Jewish integration was doomed by the war in Palestine. On 15 May
1948…the state of Israel was
proclaimed, the Arab armies invaded, and al-Said imposed martial law. A
week later, newspapers in Iraq were calling for a boycott of Jewish
shops, to ‘liberate’ Iraqis from the ‘economic slavery and domination
imposed by the Jewish minority’. This suspicion of Jews was encouraged
by a weak and reviled government for whom Arab nationalism was a crude
but effective weapon, distracting attention from its colonial docility,
and from its poor military performance in Palestine….

The freezing
of Palestinian assets by the Israeli government and the arrival in Iraq
of eight thousand Palestinian refugees in the summer of 1948 did
nothing to calm things. Responding to a wave of popular anger, the
Iraqi government declared Zionism a capital offence, fired Jews in
government positions and, invoking Stalin’s support of partition, found
another pretext to round up Communists of all sects.

Israel encouraged the flight of the Iraqi Jews.

Unless Iraqi Jews were allowed to emigrate, Israel warned, it would
back armed resistance to al-Said’s government, or find itself unable to
prevent Iraqi Jews already in Israel from killing Palestinians in
revenge.
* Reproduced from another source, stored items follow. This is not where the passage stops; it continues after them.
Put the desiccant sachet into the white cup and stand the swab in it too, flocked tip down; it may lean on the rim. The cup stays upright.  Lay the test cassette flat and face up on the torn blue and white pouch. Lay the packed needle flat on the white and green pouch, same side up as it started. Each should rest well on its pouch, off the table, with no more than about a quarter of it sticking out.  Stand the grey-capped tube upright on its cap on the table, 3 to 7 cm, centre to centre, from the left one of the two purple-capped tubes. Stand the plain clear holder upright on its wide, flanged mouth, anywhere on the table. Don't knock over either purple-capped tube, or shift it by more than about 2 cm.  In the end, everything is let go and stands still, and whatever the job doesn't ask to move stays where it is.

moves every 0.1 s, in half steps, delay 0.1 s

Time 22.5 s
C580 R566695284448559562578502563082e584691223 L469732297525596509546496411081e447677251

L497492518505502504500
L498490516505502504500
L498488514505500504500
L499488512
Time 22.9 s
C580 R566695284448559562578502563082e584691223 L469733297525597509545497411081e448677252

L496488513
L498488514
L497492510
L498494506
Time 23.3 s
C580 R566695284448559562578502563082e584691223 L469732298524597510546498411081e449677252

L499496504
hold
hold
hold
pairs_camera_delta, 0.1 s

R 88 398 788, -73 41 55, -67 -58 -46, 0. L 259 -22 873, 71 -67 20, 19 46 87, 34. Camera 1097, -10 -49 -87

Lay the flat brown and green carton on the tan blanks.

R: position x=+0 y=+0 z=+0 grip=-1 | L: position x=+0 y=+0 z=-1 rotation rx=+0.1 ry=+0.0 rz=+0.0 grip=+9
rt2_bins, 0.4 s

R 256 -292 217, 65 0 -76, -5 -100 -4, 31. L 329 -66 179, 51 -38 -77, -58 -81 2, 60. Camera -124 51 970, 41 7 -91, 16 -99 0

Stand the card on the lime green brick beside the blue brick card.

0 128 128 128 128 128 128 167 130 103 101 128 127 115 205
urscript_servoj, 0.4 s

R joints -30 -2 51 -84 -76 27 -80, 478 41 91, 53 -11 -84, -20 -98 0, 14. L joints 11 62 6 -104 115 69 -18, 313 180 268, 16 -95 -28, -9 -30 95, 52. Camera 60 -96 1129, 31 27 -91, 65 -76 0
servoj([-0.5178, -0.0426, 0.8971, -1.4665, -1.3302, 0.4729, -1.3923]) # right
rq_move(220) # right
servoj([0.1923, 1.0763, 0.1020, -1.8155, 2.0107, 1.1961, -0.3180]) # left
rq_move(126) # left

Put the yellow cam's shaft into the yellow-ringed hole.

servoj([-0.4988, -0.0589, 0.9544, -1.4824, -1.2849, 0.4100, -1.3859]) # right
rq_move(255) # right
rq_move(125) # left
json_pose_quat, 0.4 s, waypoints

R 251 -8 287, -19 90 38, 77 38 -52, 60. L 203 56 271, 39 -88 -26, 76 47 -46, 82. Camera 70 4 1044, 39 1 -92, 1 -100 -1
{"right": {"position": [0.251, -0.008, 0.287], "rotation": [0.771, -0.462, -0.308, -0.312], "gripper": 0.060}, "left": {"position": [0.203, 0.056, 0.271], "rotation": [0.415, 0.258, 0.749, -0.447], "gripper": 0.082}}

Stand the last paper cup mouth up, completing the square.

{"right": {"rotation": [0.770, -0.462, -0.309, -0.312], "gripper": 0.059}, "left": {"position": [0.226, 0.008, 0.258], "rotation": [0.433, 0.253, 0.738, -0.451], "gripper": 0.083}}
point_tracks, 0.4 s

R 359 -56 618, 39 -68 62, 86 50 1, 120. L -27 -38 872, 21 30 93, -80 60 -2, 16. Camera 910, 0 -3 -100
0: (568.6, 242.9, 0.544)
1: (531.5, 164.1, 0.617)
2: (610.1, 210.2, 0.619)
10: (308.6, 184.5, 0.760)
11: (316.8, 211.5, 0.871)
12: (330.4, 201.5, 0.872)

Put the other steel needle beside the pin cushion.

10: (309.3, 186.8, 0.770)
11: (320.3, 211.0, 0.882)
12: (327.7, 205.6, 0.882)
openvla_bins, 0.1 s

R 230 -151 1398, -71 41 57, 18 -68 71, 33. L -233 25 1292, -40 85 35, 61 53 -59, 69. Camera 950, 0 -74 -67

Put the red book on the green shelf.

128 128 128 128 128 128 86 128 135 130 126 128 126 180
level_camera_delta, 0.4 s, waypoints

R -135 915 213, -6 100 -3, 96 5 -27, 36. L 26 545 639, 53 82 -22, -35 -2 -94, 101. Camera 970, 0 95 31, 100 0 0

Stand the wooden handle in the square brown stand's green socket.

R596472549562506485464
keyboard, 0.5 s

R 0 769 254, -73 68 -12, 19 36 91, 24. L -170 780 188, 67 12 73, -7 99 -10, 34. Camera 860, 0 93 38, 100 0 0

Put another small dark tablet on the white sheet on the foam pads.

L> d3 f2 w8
The Israelis also began to promote the idea of a ‘sorting out’
of populations, involving a swap of Iraqi Jews for an equal number of
Palestinian refugees, an idea quietly encouraged by the Foreign Office:
‘National exuberance is a phenomenon which is going to last a long time
in the Middle East. On the whole, elimination of awkward minorities is
likely to cool rather than fan the flames.
’ If Israel was a sanctuary
for Iraq’s Jews, it was also among the reasons they were in such
desperate need of one.

The US Embassy in Baghdad agreed with Tawfiq al-Suwaida that mass
emigration was unlikely, so long as Israel ‘pursues a policy of
moderation and agrees to a peace settlement considered not too
unreasonable by the Arabs’. But the ‘ingathering of the exiles’, not a
peace settlement, was Israel’s goal, for strategic as much as
sentimental reasons. Israel had conquered 20 per cent more territory
than it had been allotted under the partition agreement, and it needed
more Jews to settle the land, particularly along the border.
[emphasis mine]

I don't mean to suggest that Israel was the bad guy here. No way. Obviously, all societies in the Middle East have had problems giving rights to minority populations; and Jews have been an often-persecuted, and privileged, caste for a long time in the Middle East. And if the creation of Israel has made Iraqi Jews feel more secure–as an Iraqi-Israeli novelist proclaimed at AIPAC last June–it's been a catastrophe for the Palestinians. Shatz includes the Nakba: In 1950, the Iraq Jews flew into Lydda, which had lately been ethnically-cleansed. I don't see why Americans should be taking one side in this ongoing cycle of human-rights denigration. And why we can't lead by our own example, how we have dealt with "awkward minorities."